The National Council for Mental Wellbeing is about members, and NatCon25 was about celebrating our members and the people who work at those organizations.
People like Topher Hansen, Virna Little, Anthony Kohl and Miracle Akortha (pictured).
Those four wonderful members of the National Council were our 2025 Awards of Excellence recipients, and I was honored to recognize their achievements during NatCon25 in Philadelphia.
If you weren’t able to attend NatCon, you may not know about the great things these four people have achieved throughout their stellar careers, so I want to share their stories with you.
I’ll start with Hansen and Little, who each received our Lifetime Achievement Award.
Topher Hansen is the president and CEO of CenterPointe, a behavioral health organization in Lincoln, Nebraska. He began his career as a volunteer at the Drug Crisis Center in 1975 and has been instrumental in shaping Nebraska’s behavioral health policies. Hansen, who plans to retire in July, has served as the CEO at CenterPointe since 2000 and has served three terms as president of the Nebraska Association of Behavioral Health Organizations. Hansen also has served on the National Council Board of Directors.
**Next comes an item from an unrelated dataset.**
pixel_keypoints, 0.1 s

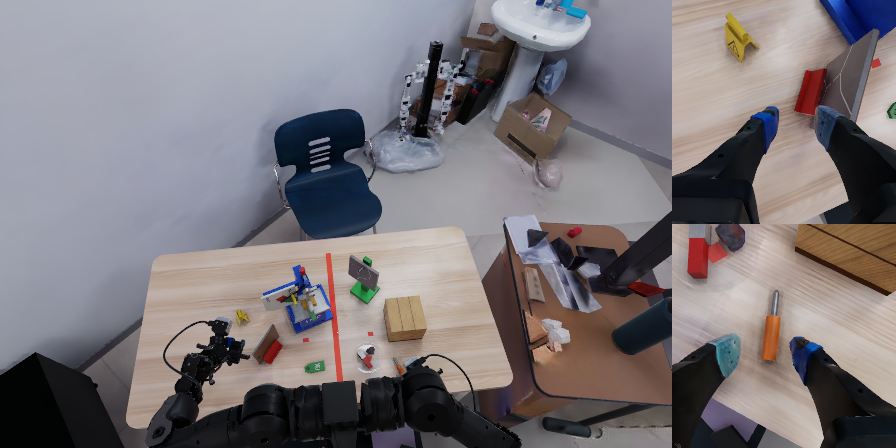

“When you called me to tell me I had been selected to receive the Lifetime Achievement Award, it was shocking. First, it implies I’ve lived a lifetime, because you only get one of these, right? Truly it was shocking, as I didn’t know I had been nominated, so it really came out of nowhere. It is momentous when any organization gives this kind of recognition, but this comes from the premier organization in the mental health and substance use space,” Hansen said. “This means the world to me. My biggest driver is still the passion in my heart that I found 50 years ago, but this is icing on the cake.”
Dr. Virna Little is the cofounder and advisor of Concert Health and the cofounder and COO of Zero Overdose. With extensive experience integrating primary care and behavioral health, Dr. Little has previously led the Center for Innovation in Mental Health at the City University of New York and served as sr. vice president of a large Federally Qualified Health Center network. She is also a key figure on national committees and provides expert consultation on depression care and the Collaborative Care Model.
“Advocating for policy changes has been a key focus of my career,” Dr. Little said. Her efforts have contributed to the implementation of the Collaborative Care Model across 34 states, where thousands of health care providers have integrated behavioral health services into primary care.
The next two spectacular recipients were Kohl and Akortha, who each received our Peer Specialist of the Year Award.
Anthony Kohl, a New York state certified peer, has drawn on his personal experience to guide and support people on their recovery journeys. Based in the Bronx, New York, he has dedicated over a decade to peer work and holds certifications as a recovery coach, certified recovery peer advocate and certified peer specialist. He was the first individual in New York state to serve as a veterans-supported recovery peer.
“This recognition is amazing,” Kohl said. “It has opened doors and opportunities I didn’t know existed. I have been meeting new people and telling my story. I have made many new contacts. I am still on cloud nine.”
Kohl also said the recognition helps raise awareness about the need for more peer support specialists.
“The more peer support specialists there are, the more accurate information that is shared. It lowers the barrier to care. Information helps more people, and certified peers help connect people to services that work and resources that help, because they have used them,” he said.
Miracle Akortha, a peer support supervisor at the Center for Health Care Services in San Antonio, Texas, has more than 12 years of experience in the field. Since June 2023, she has led a team that uses lived experience to provide recovery assistance to individuals facing mental health and substance use challenges. Akortha holds certifications as a peer support supervisor, mental health peer support specialist and certified family partner.
“As a peer support supervisor, I share my story in what I call motivating sound bites,” she said. “This allows me to relate with my staff and encourage them through the challenges that they may be having. I too started at what is regarded as entry level, and I too still have frustrations within the same unit I work in. Change is a slow burn, and I have utilized my lived experience both professionally and personally.”
The staff at National Council member organizations don’t do their work for the recognition, so it feels good to give them the credit they deserve.
“When we sign on to live in a community, we sign up to pitch in together to make it work for everyone,” Hansen said. “Some will need a little more, and stuff happens that requires unexpected assistance, but communities step up to those causes. If each of us adopts the ethic to ‘leave your campground better than how you found it,’ we’ll all find help when we need it. Our world is very complex, and pieces of it add to the mental health and substance use problems we see, but so too does the beauty of the world help us find health and wellbeing.”
Congratulations to all our 2025 Awards of Excellence winners. I am honored to support your work.